Jsonp break through the same-origin policy for cross-domain access requests

Cross-domain access issues, I believe everyone has encountered. This is a very tricky question. But however persuasive, outsmart, there is always a solution to this kind of problem. Recently I have come into contact with this problem, the solution is AJAX+JSONP.

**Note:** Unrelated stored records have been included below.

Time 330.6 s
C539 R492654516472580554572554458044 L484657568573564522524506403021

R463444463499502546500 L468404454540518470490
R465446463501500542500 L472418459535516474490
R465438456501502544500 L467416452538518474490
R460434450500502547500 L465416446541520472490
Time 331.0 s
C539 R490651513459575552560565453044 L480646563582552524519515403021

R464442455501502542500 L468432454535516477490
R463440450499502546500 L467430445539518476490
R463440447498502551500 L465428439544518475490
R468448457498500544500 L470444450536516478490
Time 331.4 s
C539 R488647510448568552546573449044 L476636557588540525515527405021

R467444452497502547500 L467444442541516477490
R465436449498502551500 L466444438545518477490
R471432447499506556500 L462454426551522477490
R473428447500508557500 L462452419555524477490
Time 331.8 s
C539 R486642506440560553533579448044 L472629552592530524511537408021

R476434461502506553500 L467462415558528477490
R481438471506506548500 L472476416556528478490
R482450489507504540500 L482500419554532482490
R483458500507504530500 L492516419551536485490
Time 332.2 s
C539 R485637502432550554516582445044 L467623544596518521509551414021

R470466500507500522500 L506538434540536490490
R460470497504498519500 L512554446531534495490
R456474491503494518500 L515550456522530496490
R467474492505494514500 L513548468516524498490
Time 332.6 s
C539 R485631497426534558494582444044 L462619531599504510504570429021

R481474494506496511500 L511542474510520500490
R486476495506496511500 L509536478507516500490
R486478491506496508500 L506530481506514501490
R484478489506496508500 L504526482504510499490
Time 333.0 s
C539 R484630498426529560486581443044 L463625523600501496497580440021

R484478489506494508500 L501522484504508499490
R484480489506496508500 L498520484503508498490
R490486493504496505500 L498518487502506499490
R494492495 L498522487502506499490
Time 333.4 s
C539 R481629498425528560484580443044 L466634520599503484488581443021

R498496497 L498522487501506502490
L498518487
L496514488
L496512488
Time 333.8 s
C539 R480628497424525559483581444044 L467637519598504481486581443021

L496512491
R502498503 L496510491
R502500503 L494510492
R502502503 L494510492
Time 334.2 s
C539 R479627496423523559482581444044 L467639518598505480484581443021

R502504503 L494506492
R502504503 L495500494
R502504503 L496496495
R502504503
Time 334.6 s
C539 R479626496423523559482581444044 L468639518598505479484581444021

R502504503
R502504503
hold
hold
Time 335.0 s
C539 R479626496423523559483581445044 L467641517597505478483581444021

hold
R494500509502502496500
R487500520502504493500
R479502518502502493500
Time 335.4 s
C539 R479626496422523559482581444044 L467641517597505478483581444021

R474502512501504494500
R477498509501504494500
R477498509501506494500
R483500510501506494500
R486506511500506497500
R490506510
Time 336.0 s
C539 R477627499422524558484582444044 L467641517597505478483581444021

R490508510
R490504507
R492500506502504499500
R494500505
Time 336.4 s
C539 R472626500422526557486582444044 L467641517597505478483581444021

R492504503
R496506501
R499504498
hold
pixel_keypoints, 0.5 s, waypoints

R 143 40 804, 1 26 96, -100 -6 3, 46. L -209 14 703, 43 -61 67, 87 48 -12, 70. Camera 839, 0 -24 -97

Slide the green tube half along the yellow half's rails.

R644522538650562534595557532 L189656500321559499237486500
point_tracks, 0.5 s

Speaking of this problem, we have to say " homologous Strategy", which is a famous security policy proposed by Netscape.Same-origin. This policy is now used by all JavaScript-enabled browsers. The so-called homologous, it is necessary agreement, domain name, port are consistent, is called homologous. For example: http://www.12306.cn and https://www.12306.cn, because the protocol is inconsistent, it is not homologous. Http://127.0.0.1:8080/test1 and Http://localhost:8080/test1 also do not belong to the same origin, because the domain name is inconsistent. The port is different, of course, is not called homologous.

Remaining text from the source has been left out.